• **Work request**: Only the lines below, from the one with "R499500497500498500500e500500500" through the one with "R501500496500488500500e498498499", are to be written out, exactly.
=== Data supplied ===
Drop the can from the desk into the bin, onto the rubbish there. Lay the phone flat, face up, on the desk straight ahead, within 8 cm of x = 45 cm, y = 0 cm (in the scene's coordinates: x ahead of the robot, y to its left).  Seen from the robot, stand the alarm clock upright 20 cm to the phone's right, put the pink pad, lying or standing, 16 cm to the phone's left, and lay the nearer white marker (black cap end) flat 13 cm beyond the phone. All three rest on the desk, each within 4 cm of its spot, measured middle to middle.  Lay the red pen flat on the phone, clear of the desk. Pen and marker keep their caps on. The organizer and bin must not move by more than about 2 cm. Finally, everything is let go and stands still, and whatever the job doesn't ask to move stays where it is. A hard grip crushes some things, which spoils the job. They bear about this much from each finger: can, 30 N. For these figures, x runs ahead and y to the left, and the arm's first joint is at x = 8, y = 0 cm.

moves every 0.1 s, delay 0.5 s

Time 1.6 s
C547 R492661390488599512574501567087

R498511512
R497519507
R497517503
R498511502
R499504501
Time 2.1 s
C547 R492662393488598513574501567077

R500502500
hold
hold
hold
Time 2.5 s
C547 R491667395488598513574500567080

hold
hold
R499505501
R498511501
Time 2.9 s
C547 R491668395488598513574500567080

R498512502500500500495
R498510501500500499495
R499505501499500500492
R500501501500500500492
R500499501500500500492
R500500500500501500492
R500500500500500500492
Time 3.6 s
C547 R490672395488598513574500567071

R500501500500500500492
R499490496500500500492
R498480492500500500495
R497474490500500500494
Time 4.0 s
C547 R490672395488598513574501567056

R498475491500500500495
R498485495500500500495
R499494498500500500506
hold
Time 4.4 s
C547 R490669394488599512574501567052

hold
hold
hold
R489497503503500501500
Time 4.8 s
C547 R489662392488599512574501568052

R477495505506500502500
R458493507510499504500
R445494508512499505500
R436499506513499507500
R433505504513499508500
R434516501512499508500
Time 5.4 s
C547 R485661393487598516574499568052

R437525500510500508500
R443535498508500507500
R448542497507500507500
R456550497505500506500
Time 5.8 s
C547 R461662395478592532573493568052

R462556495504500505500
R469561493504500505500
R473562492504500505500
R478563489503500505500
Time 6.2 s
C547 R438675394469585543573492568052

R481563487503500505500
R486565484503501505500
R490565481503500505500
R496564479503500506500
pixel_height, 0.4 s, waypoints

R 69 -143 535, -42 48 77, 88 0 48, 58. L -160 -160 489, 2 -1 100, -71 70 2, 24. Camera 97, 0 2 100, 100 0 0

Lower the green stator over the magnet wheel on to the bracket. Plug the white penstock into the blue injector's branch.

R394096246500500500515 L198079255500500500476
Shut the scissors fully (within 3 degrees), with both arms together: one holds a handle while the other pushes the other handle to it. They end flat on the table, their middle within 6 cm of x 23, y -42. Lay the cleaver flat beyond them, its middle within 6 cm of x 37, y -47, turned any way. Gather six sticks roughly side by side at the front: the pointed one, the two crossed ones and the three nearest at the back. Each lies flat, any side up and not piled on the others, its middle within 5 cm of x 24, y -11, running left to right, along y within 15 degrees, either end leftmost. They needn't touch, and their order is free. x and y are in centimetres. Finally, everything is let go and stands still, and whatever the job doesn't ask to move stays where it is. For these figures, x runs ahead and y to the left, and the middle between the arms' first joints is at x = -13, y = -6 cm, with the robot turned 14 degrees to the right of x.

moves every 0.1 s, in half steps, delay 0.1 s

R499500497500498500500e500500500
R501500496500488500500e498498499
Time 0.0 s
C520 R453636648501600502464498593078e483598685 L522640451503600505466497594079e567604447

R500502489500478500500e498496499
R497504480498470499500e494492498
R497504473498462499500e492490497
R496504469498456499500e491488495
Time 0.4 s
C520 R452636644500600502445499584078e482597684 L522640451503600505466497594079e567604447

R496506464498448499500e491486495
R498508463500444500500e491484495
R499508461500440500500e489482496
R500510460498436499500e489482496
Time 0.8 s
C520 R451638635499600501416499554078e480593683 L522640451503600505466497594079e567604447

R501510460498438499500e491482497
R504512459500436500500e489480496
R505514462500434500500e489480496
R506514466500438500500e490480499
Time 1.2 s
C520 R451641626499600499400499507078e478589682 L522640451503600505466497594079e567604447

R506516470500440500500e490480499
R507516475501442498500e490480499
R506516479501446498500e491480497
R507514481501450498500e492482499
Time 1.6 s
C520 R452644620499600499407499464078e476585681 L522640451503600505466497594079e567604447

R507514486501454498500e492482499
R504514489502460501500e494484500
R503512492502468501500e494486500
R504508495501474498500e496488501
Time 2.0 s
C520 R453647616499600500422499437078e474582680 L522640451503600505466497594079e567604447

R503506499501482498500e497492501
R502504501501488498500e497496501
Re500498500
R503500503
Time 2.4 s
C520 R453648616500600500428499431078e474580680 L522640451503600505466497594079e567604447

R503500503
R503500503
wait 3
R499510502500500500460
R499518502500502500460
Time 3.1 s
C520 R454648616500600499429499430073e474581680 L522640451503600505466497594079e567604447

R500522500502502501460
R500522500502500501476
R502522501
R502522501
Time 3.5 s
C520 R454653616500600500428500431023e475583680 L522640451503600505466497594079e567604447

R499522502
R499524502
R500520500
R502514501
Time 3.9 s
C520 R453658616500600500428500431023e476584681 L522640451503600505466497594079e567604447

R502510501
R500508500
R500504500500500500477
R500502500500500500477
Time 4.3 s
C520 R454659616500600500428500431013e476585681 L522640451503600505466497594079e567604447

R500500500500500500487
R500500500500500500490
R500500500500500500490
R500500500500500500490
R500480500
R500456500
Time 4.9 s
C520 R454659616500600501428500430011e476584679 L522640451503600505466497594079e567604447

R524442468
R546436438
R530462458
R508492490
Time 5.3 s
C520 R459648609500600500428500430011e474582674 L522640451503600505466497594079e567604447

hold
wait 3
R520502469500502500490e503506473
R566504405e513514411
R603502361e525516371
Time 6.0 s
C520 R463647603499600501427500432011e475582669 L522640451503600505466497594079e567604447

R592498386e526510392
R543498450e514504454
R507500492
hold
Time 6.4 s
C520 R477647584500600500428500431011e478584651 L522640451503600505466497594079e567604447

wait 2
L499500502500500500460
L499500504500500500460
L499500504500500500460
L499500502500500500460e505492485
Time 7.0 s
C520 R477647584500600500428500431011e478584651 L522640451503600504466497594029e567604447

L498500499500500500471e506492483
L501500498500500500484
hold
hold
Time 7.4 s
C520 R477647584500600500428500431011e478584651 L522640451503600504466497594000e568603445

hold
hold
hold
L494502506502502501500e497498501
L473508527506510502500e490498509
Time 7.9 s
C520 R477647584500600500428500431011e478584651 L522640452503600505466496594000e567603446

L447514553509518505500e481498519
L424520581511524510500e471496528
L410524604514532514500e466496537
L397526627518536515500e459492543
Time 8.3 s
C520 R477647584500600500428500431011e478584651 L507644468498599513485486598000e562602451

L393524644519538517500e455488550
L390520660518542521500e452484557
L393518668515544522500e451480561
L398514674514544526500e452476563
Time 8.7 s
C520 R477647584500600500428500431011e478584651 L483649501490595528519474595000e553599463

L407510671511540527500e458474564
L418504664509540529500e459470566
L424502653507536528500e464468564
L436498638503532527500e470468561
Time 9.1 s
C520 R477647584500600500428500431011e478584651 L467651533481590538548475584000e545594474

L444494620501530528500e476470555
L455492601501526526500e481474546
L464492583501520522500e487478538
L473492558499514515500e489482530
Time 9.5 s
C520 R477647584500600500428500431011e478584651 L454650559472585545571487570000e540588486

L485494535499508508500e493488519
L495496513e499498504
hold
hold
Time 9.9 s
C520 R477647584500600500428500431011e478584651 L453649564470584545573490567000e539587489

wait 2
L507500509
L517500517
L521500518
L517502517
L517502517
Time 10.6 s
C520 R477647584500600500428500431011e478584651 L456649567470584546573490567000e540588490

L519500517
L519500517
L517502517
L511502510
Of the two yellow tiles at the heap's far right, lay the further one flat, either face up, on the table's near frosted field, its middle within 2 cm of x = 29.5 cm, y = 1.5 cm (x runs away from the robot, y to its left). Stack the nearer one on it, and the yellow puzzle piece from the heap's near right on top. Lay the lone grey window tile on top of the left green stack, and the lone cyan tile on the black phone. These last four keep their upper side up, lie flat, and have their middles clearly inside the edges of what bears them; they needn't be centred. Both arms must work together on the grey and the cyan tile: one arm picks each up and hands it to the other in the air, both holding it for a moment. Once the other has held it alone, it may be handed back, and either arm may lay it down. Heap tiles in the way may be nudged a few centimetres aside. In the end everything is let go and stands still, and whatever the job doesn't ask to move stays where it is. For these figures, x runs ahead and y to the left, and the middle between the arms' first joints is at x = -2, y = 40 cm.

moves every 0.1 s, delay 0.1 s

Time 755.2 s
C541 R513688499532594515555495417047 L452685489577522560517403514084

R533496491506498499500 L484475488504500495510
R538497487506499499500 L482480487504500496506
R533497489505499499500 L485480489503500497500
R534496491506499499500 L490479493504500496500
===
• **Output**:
R499500497500498500500e500500500
R501500496500488500500e498498499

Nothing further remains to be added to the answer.